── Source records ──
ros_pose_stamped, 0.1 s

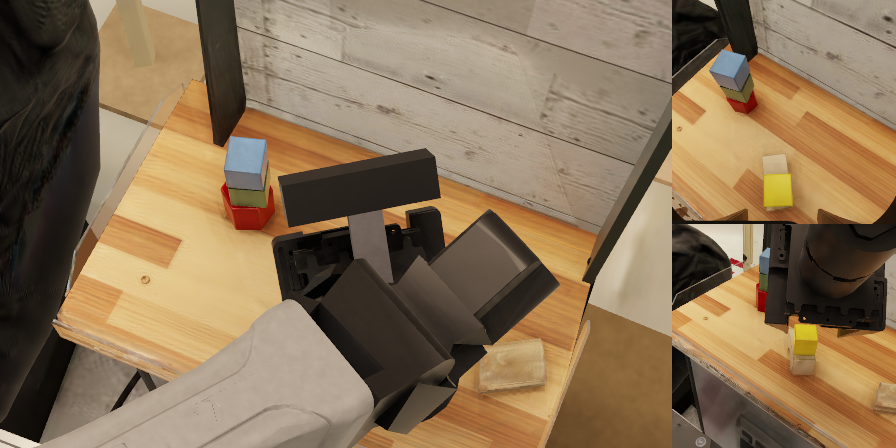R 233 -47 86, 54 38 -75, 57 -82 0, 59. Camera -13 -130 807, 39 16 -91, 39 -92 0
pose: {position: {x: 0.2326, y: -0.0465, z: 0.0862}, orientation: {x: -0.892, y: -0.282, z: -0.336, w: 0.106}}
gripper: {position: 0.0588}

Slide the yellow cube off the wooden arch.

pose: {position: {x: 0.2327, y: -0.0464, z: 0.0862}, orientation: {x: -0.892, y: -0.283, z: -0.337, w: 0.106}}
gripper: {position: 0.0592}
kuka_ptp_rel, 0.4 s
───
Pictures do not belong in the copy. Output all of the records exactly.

ros_pose_stamped, 0.1 s

R 233 -47 86, 54 38 -75, 57 -82 0, 59. Camera -13 -130 807, 39 16 -91, 39 -92 0
pose: {position: {x: 0.2326, y: -0.0465, z: 0.0862}, orientation: {x: -0.892, y: -0.282, z: -0.336, w: 0.106}}
gripper: {position: 0.0588}

Slide the yellow cube off the wooden arch.

pose: {position: {x: 0.2327, y: -0.0464, z: 0.0862}, orientation: {x: -0.892, y: -0.283, z: -0.337, w: 0.106}}
gripper: {position: 0.0592}
kuka_ptp_rel, 0.4 s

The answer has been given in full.